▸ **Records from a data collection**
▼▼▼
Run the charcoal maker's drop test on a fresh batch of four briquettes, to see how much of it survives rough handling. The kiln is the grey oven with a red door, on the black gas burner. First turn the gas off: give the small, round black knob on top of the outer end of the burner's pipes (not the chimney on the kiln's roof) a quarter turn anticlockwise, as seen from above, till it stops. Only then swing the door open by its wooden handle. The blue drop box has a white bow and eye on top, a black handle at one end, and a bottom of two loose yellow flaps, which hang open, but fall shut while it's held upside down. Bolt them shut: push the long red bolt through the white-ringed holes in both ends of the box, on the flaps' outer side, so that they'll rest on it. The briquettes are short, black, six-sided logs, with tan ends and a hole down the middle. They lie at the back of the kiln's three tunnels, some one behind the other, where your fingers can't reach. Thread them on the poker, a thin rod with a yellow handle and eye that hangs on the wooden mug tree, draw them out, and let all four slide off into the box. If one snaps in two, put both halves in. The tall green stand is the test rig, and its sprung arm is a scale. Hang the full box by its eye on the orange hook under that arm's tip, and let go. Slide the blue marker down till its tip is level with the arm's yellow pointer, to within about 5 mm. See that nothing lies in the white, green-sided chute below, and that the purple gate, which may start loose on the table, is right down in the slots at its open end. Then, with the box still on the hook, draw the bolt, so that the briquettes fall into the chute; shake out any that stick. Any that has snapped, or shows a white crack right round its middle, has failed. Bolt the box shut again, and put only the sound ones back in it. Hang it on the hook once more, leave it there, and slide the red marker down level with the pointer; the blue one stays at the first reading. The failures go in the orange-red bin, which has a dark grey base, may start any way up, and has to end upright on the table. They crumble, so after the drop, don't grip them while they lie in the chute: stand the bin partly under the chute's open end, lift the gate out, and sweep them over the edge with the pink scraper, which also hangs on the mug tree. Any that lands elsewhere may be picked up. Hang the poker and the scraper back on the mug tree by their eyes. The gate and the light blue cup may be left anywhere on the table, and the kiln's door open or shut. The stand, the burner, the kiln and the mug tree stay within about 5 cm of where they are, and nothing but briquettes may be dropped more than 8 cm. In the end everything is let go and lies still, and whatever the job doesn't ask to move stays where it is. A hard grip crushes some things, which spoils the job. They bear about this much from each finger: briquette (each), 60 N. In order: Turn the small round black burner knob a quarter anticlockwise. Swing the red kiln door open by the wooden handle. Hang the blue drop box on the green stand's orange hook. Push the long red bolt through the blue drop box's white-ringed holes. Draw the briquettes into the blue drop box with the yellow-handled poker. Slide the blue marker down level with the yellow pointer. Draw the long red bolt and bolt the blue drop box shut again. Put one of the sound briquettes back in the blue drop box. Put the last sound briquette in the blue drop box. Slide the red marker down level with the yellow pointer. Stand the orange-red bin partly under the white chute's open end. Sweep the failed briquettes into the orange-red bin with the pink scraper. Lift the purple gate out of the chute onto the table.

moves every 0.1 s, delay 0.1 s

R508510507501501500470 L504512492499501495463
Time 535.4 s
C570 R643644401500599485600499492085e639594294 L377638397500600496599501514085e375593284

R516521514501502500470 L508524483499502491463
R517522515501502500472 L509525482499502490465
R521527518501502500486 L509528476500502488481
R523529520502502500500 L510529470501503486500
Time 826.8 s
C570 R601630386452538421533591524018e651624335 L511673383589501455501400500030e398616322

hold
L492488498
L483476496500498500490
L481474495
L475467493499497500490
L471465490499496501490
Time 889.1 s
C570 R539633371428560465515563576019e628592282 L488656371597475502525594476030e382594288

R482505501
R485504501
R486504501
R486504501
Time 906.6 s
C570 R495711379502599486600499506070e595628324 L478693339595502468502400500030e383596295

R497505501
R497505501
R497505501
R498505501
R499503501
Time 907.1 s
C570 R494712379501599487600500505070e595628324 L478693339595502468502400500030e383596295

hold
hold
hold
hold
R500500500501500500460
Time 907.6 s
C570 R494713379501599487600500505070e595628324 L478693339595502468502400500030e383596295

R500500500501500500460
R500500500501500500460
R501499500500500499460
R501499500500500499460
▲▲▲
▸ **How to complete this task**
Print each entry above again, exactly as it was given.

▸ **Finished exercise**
Run the charcoal maker's drop test on a fresh batch of four briquettes, to see how much of it survives rough handling. The kiln is the grey oven with a red door, on the black gas burner. First turn the gas off: give the small, round black knob on top of the outer end of the burner's pipes (not the chimney on the kiln's roof) a quarter turn anticlockwise, as seen from above, till it stops. Only then swing the door open by its wooden handle. The blue drop box has a white bow and eye on top, a black handle at one end, and a bottom of two loose yellow flaps, which hang open, but fall shut while it's held upside down. Bolt them shut: push the long red bolt through the white-ringed holes in both ends of the box, on the flaps' outer side, so that they'll rest on it. The briquettes are short, black, six-sided logs, with tan ends and a hole down the middle. They lie at the back of the kiln's three tunnels, some one behind the other, where your fingers can't reach. Thread them on the poker, a thin rod with a yellow handle and eye that hangs on the wooden mug tree, draw them out, and let all four slide off into the box. If one snaps in two, put both halves in. The tall green stand is the test rig, and its sprung arm is a scale. Hang the full box by its eye on the orange hook under that arm's tip, and let go. Slide the blue marker down till its tip is level with the arm's yellow pointer, to within about 5 mm. See that nothing lies in the white, green-sided chute below, and that the purple gate, which may start loose on the table, is right down in the slots at its open end. Then, with the box still on the hook, draw the bolt, so that the briquettes fall into the chute; shake out any that stick. Any that has snapped, or shows a white crack right round its middle, has failed. Bolt the box shut again, and put only the sound ones back in it. Hang it on the hook once more, leave it there, and slide the red marker down level with the pointer; the blue one stays at the first reading. The failures go in the orange-red bin, which has a dark grey base, may start any way up, and has to end upright on the table. They crumble, so after the drop, don't grip them while they lie in the chute: stand the bin partly under the chute's open end, lift the gate out, and sweep them over the edge with the pink scraper, which also hangs on the mug tree. Any that lands elsewhere may be picked up. Hang the poker and the scraper back on the mug tree by their eyes. The gate and the light blue cup may be left anywhere on the table, and the kiln's door open or shut. The stand, the burner, the kiln and the mug tree stay within about 5 cm of where they are, and nothing but briquettes may be dropped more than 8 cm. In the end everything is let go and lies still, and whatever the job doesn't ask to move stays where it is. A hard grip crushes some things, which spoils the job. They bear about this much from each finger: briquette (each), 60 N. In order: Turn the small round black burner knob a quarter anticlockwise. Swing the red kiln door open by the wooden handle. Hang the blue drop box on the green stand's orange hook. Push the long red bolt through the blue drop box's white-ringed holes. Draw the briquettes into the blue drop box with the yellow-handled poker. Slide the blue marker down level with the yellow pointer. Draw the long red bolt and bolt the blue drop box shut again. Put one of the sound briquettes back in the blue drop box. Put the last sound briquette in the blue drop box. Slide the red marker down level with the yellow pointer. Stand the orange-red bin partly under the white chute's open end. Sweep the failed briquettes into the orange-red bin with the pink scraper. Lift the purple gate out of the chute onto the table.

moves every 0.1 s, delay 0.1 s

R508510507501501500470 L504512492499501495463
Time 535.4 s
C570 R643644401500599485600499492085e639594294 L377638397500600496599501514085e375593284

R516521514501502500470 L508524483499502491463
R517522515501502500472 L509525482499502490465
R521527518501502500486 L509528476500502488481
R523529520502502500500 L510529470501503486500
Time 826.8 s
C570 R601630386452538421533591524018e651624335 L511673383589501455501400500030e398616322

hold
L492488498
L483476496500498500490
L481474495
L475467493499497500490
L471465490499496501490
Time 889.1 s
C570 R539633371428560465515563576019e628592282 L488656371597475502525594476030e382594288

R482505501
R485504501
R486504501
R486504501
Time 906.6 s
C570 R495711379502599486600499506070e595628324 L478693339595502468502400500030e383596295

R497505501
R497505501
R497505501
R498505501
R499503501
Time 907.1 s
C570 R494712379501599487600500505070e595628324 L478693339595502468502400500030e383596295

hold
hold
hold
hold
R500500500501500500460
Time 907.6 s
C570 R494713379501599487600500505070e595628324 L478693339595502468502400500030e383596295

R500500500501500500460
R500500500501500500460
R501499500500500499460
R501499500500500499460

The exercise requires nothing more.